I knew what I wanted to do, but it had to be the right time to do it. I wrote the prep-school model. At first I wanted to have the whole model system all together in one building, kindergarten through high school. I found that was too big a change for the district to accept. So an elementary school and a junior high that feed into Washington have adopted the prep-school model, both feeder schools. We communicate all the time, and there's continuity in the curriculum straight through.

The first thing I did was have every child and parent sign a contract. In the contract they agree to standards in four basic areas: attendance, conduct, homework, and dress.

Then we began to recruit heavily for teachers. We recruit teachers from all over the district. I believe we have the best teaching team in the state of California in a public school. But we're going to get better, because we're still recruiting better teachers.

How do you deal with teachers that don't share your goals or aren't performing?

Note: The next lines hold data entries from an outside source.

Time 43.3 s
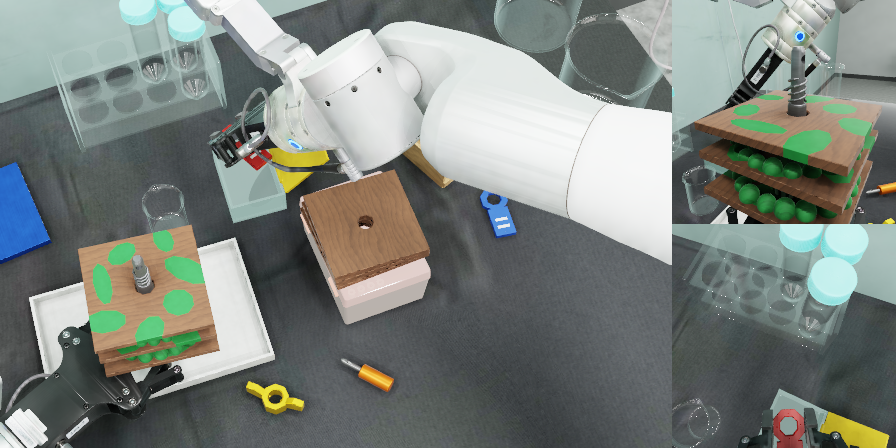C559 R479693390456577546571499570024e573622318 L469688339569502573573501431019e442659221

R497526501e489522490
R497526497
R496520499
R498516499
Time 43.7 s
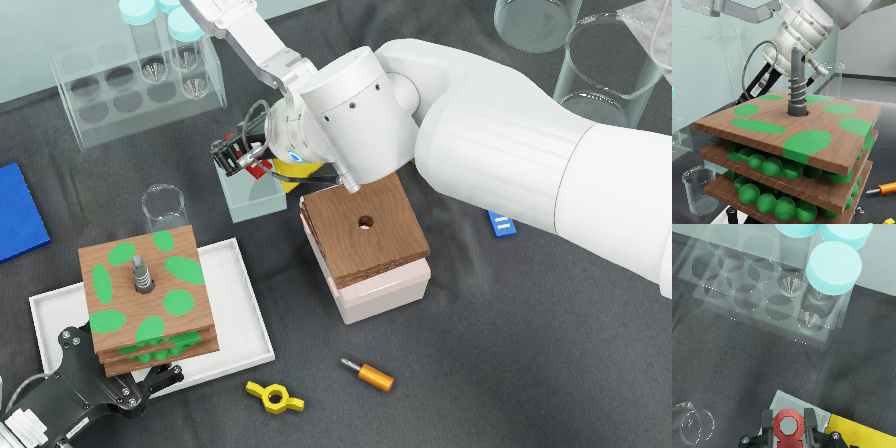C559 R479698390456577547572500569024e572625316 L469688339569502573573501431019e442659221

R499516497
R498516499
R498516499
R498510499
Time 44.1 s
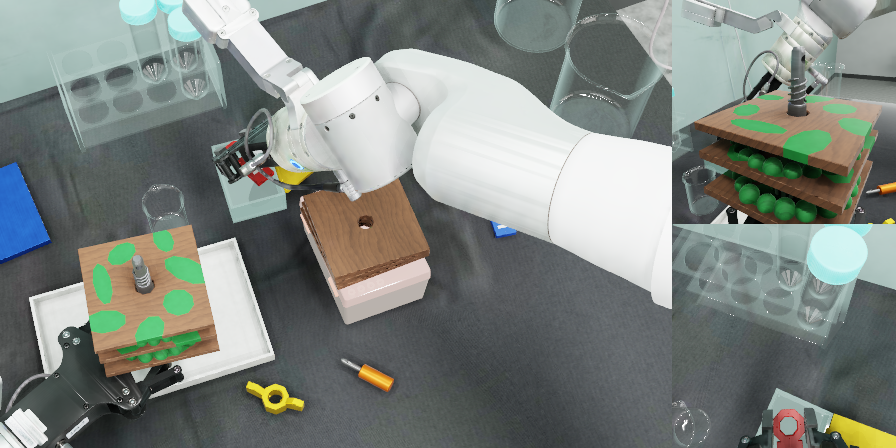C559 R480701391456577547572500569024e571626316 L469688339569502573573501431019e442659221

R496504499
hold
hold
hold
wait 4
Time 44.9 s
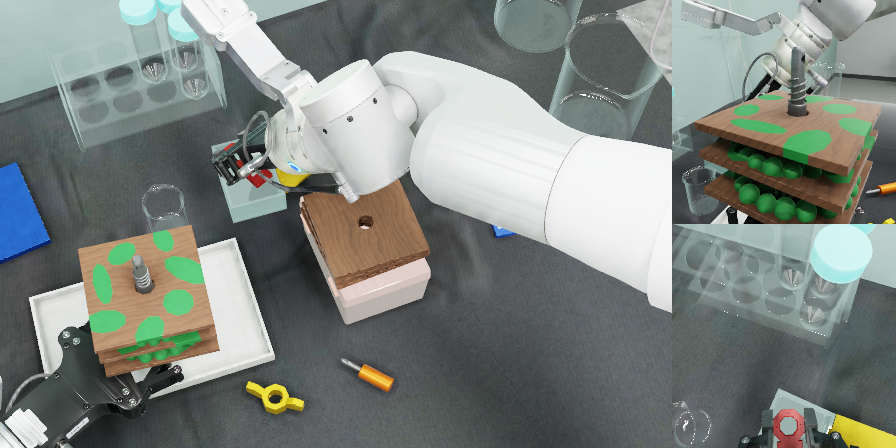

When a teacher doesn't share my goals, I go ahead and assume he doesn't know any better. We'll work with him to make sure he knows what we want. I send out memos every day and talk to the staff constantly. If a teacher still doesn't have that exceptional ethic it takes here, then they request a transfer.

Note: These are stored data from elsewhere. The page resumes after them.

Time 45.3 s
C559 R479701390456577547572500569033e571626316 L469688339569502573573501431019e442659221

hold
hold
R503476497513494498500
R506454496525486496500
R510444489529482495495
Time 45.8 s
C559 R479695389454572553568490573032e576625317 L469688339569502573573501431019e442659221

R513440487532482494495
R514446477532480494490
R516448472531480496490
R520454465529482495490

That doesn't mean they won't be a good teacher somewhere else, but they don't have what it takes to perform at this school.

I don't believe I can staff-develop a poor teacher. I can make good teachers better. I can improve their skills and give them better tools. But they have to have that ability to inspire children to learn - that leadership quality.

The prep-school model takes a good staff. That means it's harder to replicate at other schools.

How has morale changed here?

Morale is high. During class time, the halls are quiet. No longer do you see three or four kids standing around outside the classrooms. No longer are teachers distracted by noise from classes where the teacher has no discipline. Nothing is more discouraging to a good teacher than the feeling that (he is) the only one with high standards. It's frustrating to hear a class down the hall that's turned into a zoo. We don't have that here. It's quiet.

What do you think of merit pay for teachers?

I support it. My only concern about designating master teachers is if it means the best teachers have to spend a lot of their time outside the classroom.

Look at me, I can't teach anymore. And there's nothing I can do better than teach in the classroom. I can't run a school, speak to parent groups, inspire the staff; I can't even talk better than I can teach in the classroom. But when I was teaching I got frustrated with what I saw around me, so I had to go into administration and change how my school was run.

That's why I don't want to rise any higher in administration than I am now. I don't want to leave the school.

Are you getting students that are adequately prepared for high school?

Nope. That's why the test scores stay low.

We're dealing with poverty - poverty of the spirit, poverty of the mind, poverty of the pocketbook. That's why it takes an exceptional vision and commitment to hold high expectations for the children here.

Now you've got to do some miraculous things. We've got some miracle workers on this campus.